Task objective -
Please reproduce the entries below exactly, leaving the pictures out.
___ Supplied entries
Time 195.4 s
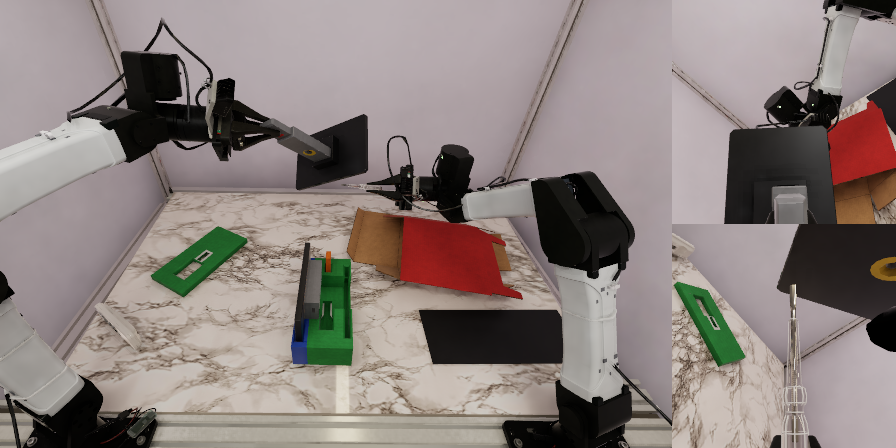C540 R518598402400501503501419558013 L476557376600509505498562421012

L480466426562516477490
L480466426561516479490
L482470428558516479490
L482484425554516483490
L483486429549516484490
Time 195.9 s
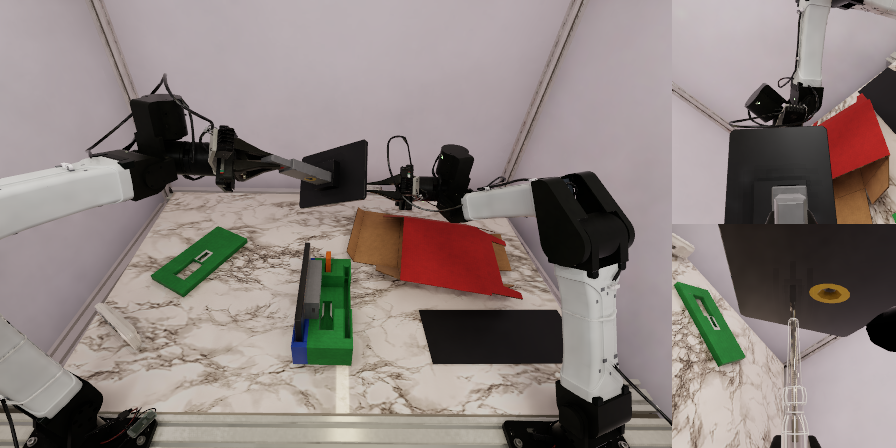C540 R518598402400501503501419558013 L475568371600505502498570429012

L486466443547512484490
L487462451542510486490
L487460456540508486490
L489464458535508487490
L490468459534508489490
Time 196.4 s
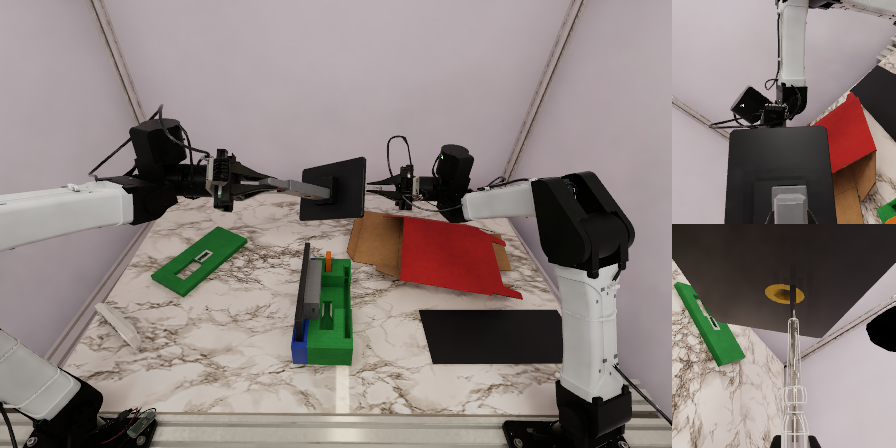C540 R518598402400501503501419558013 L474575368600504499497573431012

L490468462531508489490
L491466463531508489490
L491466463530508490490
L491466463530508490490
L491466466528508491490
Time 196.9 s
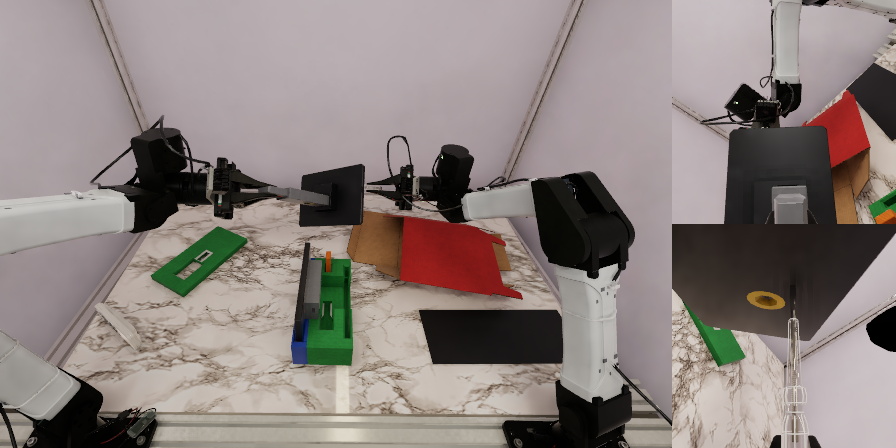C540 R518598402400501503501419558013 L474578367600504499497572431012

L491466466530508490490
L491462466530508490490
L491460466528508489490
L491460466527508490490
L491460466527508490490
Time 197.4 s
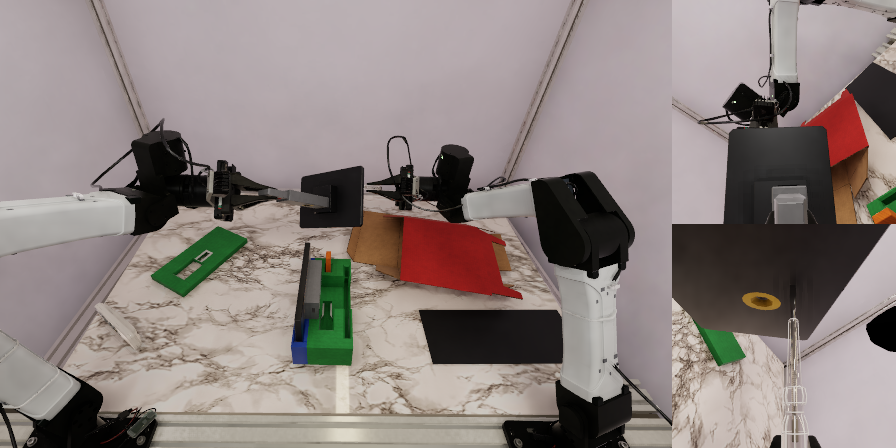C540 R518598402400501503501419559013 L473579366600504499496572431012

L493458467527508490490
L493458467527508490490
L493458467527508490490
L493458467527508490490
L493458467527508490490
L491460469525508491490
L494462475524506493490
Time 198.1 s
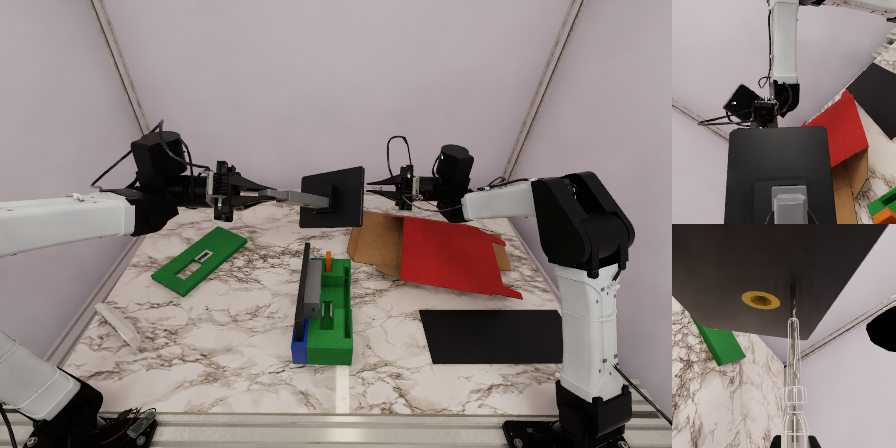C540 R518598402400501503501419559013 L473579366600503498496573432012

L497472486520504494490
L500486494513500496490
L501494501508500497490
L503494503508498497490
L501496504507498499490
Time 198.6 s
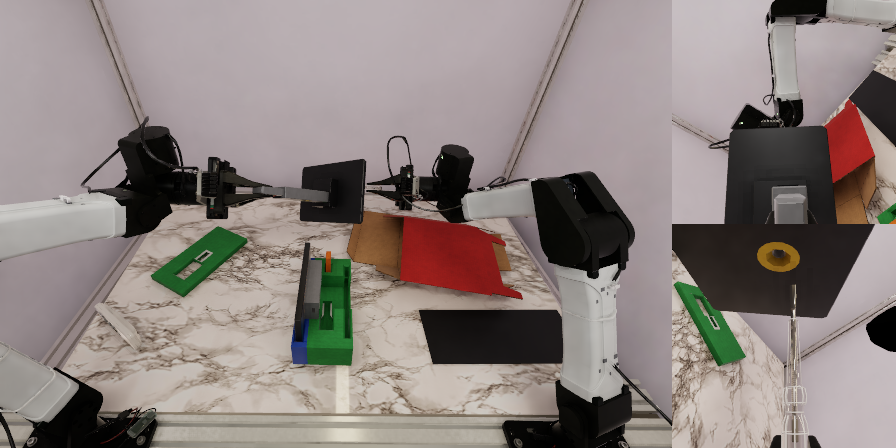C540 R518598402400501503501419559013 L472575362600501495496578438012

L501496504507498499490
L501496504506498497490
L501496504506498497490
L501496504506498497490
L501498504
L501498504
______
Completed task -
Time 195.4 s
C540 R518598402400501503501419558013 L476557376600509505498562421012

L480466426562516477490
L480466426561516479490
L482470428558516479490
L482484425554516483490
L483486429549516484490
Time 195.9 s
C540 R518598402400501503501419558013 L475568371600505502498570429012

L486466443547512484490
L487462451542510486490
L487460456540508486490
L489464458535508487490
L490468459534508489490
Time 196.4 s
C540 R518598402400501503501419558013 L474575368600504499497573431012

L490468462531508489490
L491466463531508489490
L491466463530508490490
L491466463530508490490
L491466466528508491490
Time 196.9 s
C540 R518598402400501503501419558013 L474578367600504499497572431012

L491466466530508490490
L491462466530508490490
L491460466528508489490
L491460466527508490490
L491460466527508490490
Time 197.4 s
C540 R518598402400501503501419559013 L473579366600504499496572431012

L493458467527508490490
L493458467527508490490
L493458467527508490490
L493458467527508490490
L493458467527508490490
L491460469525508491490
L494462475524506493490
Time 198.1 s
C540 R518598402400501503501419559013 L473579366600503498496573432012

L497472486520504494490
L500486494513500496490
L501494501508500497490
L503494503508498497490
L501496504507498499490
Time 198.6 s
C540 R518598402400501503501419559013 L472575362600501495496578438012

L501496504507498499490
L501496504506498497490
L501496504506498497490
L501496504506498497490
L501498504
L501498504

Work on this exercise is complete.